The walk to the car is an awkward one with Jimin asking me questions about myself. I know he is trying to make me feel comfortable and with each word he says I feel better and better. He has this great way of making you feel special when he looks at you and it does not seem to be fake. He truly looks at you.

"So you are one of the models from Ara's company?" He questions and this is the first time I notice no one has vet an eye at how I am dressed and this is probably the reason why.

"Yes and No" I say smiling. "I'm actually a dancer" I watch as Jimin eyes light up and Jhope who had been distracted this whole time looks at me surprised.

"Really?" Jimin says excitedly.

"I am in a dance crew. We mostly do backup work and on my free time I do some extra jobs here and there. That's how I met Ara. Her company needed a ballerina for one of the photo shoots and I got the job" I say pointing at my outfit hoping this will explain why I look like I belong in a play.
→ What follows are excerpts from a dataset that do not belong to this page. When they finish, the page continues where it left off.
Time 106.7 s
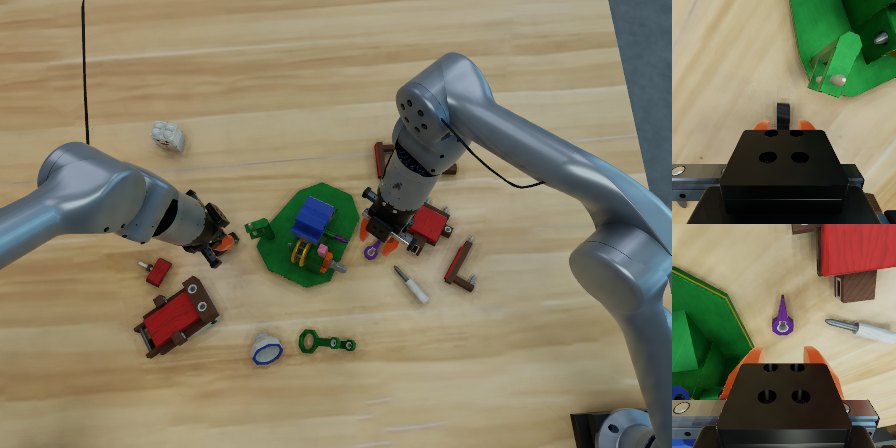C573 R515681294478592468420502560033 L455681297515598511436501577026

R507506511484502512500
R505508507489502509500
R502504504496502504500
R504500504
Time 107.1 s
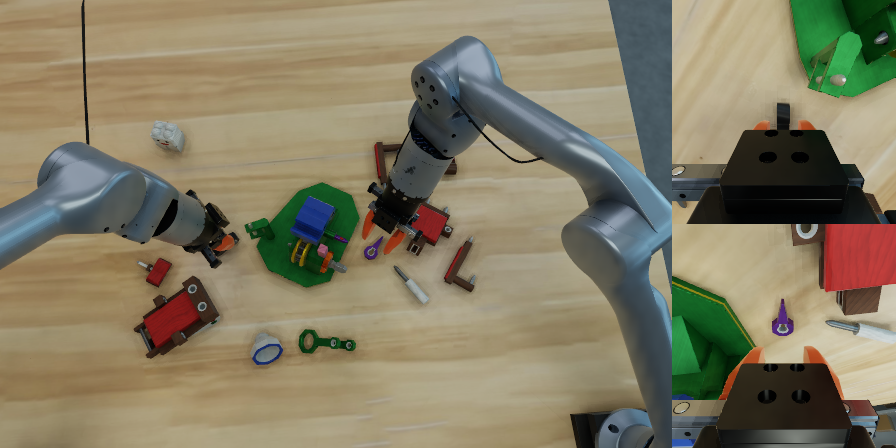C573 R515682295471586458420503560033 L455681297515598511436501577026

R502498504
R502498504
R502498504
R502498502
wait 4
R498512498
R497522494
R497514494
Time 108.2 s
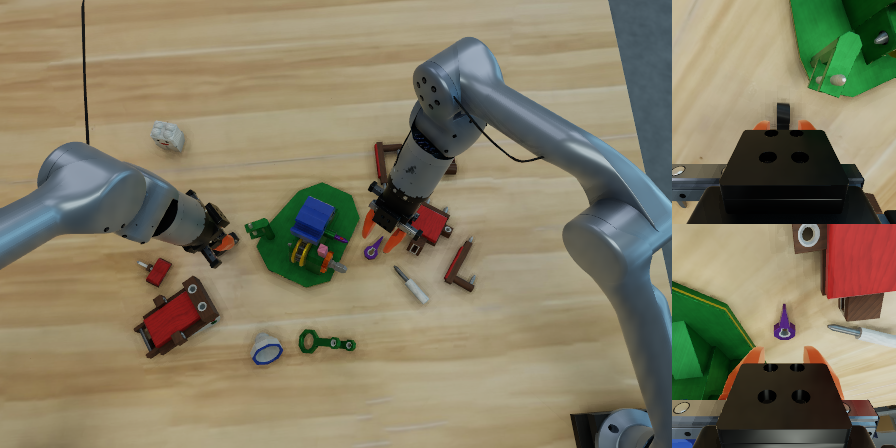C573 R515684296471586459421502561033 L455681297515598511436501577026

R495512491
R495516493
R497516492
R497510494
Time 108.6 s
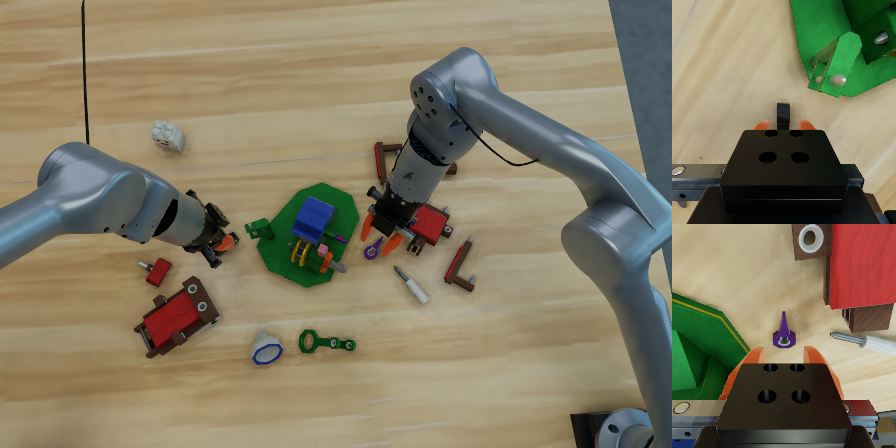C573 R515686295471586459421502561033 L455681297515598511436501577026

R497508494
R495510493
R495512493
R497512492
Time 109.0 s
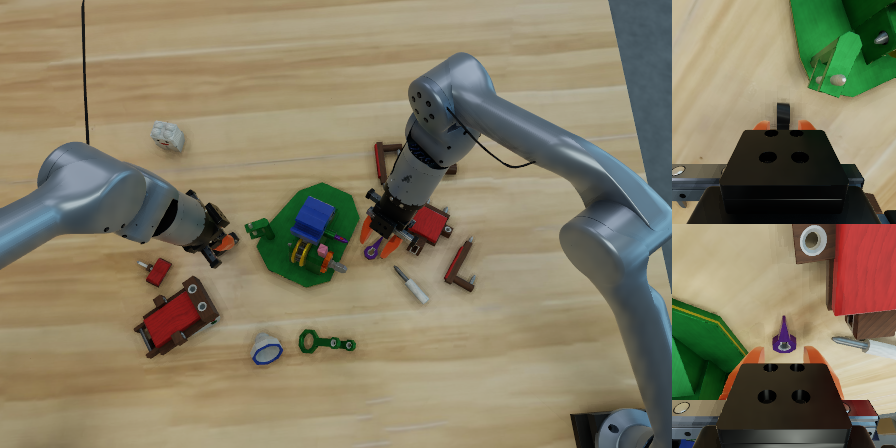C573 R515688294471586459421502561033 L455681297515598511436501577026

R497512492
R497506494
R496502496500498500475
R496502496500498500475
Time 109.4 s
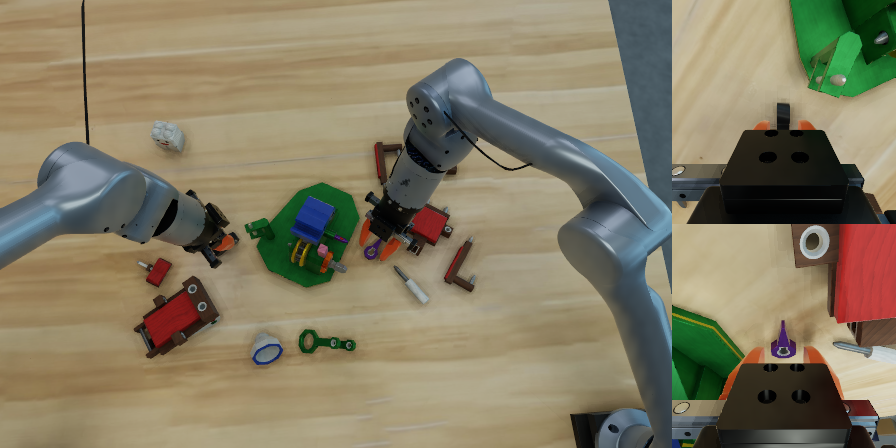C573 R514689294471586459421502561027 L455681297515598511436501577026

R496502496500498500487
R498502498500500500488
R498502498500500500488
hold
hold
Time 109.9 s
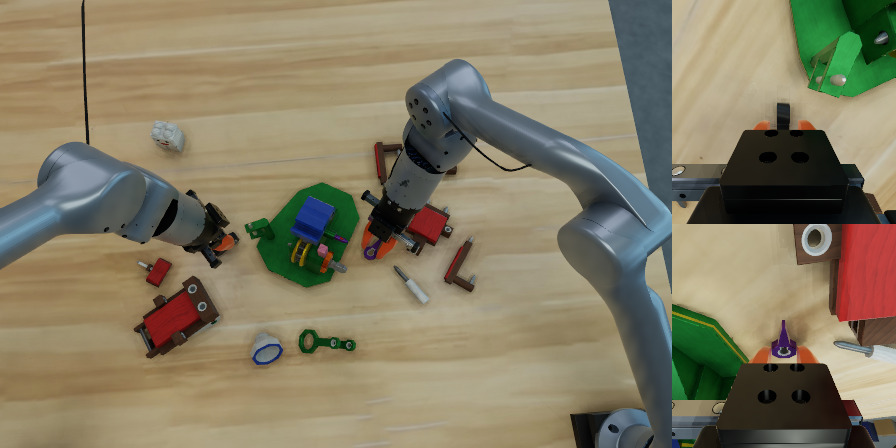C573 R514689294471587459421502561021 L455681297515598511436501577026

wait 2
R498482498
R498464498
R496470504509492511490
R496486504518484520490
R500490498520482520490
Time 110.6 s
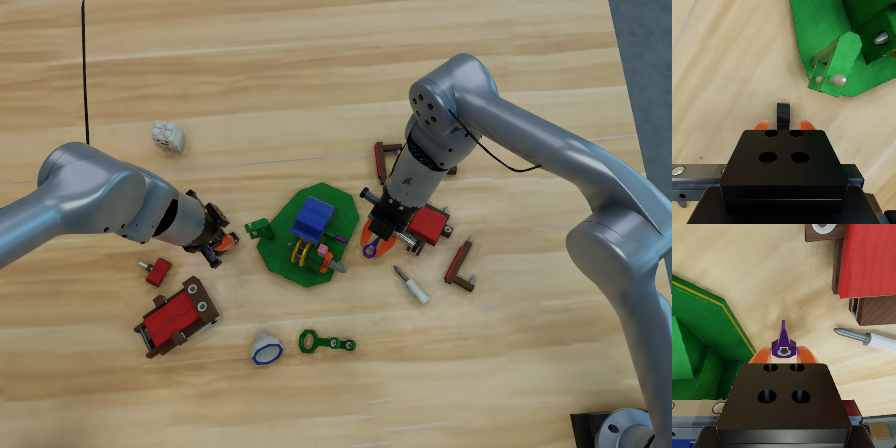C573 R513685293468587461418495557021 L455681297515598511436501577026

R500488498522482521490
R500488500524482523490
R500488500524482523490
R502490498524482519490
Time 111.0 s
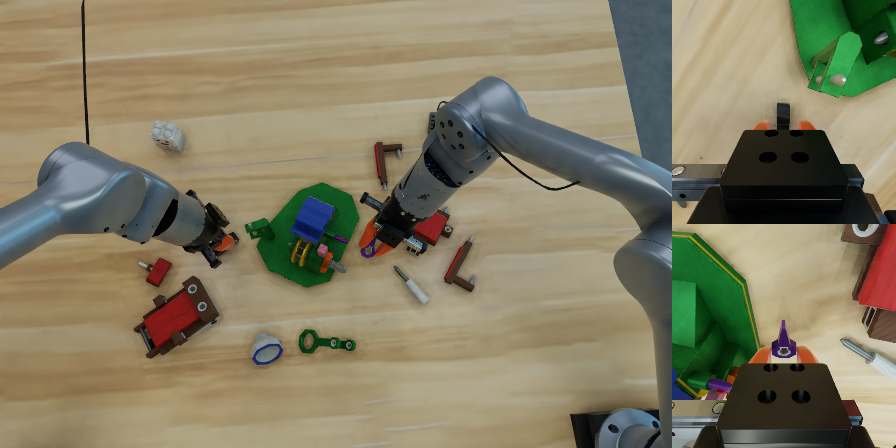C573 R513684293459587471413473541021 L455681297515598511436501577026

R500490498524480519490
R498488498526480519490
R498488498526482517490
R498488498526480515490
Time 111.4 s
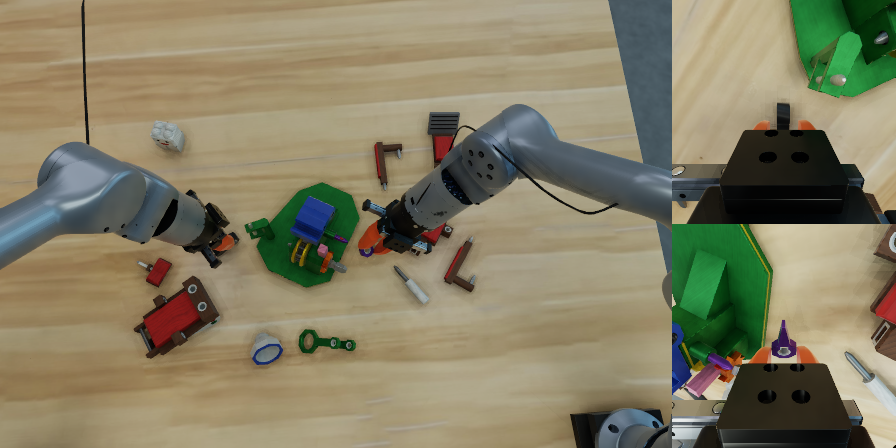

"Does that mean that you know ballet?" Jimin asks and he seems to be really interested in that subject.

"Yes, I went to an art school in Paris and my major was ballet and contemporary dance" I say and Jimin is just like Ara, he could make anyone talk and talk for days.

"Me too, I went to an art school here in Korea before I joined BTS. How long did you live in Paris?"

"Since I was 2 years old. My parents moved there for a job and we only came back to Korea a few months ago due to some things we couldn't control" I try to stay as vague as possible. I really don't want to be the girl that complains about her sad life every chance she gets.

"Oh that's awesome, I love Paris and try to visit when ever I can" Jimin says without missing a beat and I believe he is not asking me anymore questions to give me privacy.

Before I know it we are in front of the car and I watch as Jhope gets on the driver's side and Jimin opens the back door for me. He is such a gentleman and it confirms that they are really what they portrait to their fans. I take a seat in the back behind Jimin and he continues on his questioning turning around sometimes to look at me. I tell him all about my non existent life and how glad I am to have met someone like Ara. While talking to Jimin I notice that Jhope is quiet and not himself. He always seems so outgoing and I was not expecting him to be this serious. Through out the drive I catch myself looking at him through the rearview mirror and I can't help it. His face is so handsome and his jawline is pure perfection. But Once we are close to the studio I take a last look and regret ever thinking of doing it because I feel my heart jump and my hands shake when I am met with his eyes looking back at mine.